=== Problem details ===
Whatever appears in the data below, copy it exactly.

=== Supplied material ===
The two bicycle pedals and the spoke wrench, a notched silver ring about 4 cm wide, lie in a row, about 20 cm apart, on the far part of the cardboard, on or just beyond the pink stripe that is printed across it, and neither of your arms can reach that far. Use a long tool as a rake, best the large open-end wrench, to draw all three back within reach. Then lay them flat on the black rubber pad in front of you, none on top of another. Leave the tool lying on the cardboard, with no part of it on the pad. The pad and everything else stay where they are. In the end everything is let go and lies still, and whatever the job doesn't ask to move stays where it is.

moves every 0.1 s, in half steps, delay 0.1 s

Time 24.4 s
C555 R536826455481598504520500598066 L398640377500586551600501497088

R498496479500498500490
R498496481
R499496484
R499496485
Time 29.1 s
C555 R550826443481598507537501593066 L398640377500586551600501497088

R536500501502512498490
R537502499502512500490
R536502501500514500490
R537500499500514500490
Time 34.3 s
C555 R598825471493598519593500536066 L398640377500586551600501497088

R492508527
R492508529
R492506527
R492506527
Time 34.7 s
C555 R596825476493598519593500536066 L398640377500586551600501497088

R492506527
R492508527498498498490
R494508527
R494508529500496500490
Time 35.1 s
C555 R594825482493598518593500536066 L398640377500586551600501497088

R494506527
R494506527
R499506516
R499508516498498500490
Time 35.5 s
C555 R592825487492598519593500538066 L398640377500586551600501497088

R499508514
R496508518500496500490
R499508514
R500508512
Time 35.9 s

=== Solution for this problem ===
The two bicycle pedals and the spoke wrench, a notched silver ring about 4 cm wide, lie in a row, about 20 cm apart, on the far part of the cardboard, on or just beyond the pink stripe that is printed across it, and neither of your arms can reach that far. Use a long tool as a rake, best the large open-end wrench, to draw all three back within reach. Then lay them flat on the black rubber pad in front of you, none on top of another. Leave the tool lying on the cardboard, with no part of it on the pad. The pad and everything else stay where they are. In the end everything is let go and lies still, and whatever the job doesn't ask to move stays where it is.

moves every 0.1 s, in half steps, delay 0.1 s

Time 24.4 s
C555 R536826455481598504520500598066 L398640377500586551600501497088

R498496479500498500490
R498496481
R499496484
R499496485
Time 29.1 s
C555 R550826443481598507537501593066 L398640377500586551600501497088

R536500501502512498490
R537502499502512500490
R536502501500514500490
R537500499500514500490
Time 34.3 s
C555 R598825471493598519593500536066 L398640377500586551600501497088

R492508527
R492508529
R492506527
R492506527
Time 34.7 s
C555 R596825476493598519593500536066 L398640377500586551600501497088

R492506527
R492508527498498498490
R494508527
R494508529500496500490
Time 35.1 s
C555 R594825482493598518593500536066 L398640377500586551600501497088

R494506527
R494506527
R499506516
R499508516498498500490
Time 35.5 s
C555 R592825487492598519593500538066 L398640377500586551600501497088

R499508514
R496508518500496500490
R499508514
R500508512
Time 35.9 s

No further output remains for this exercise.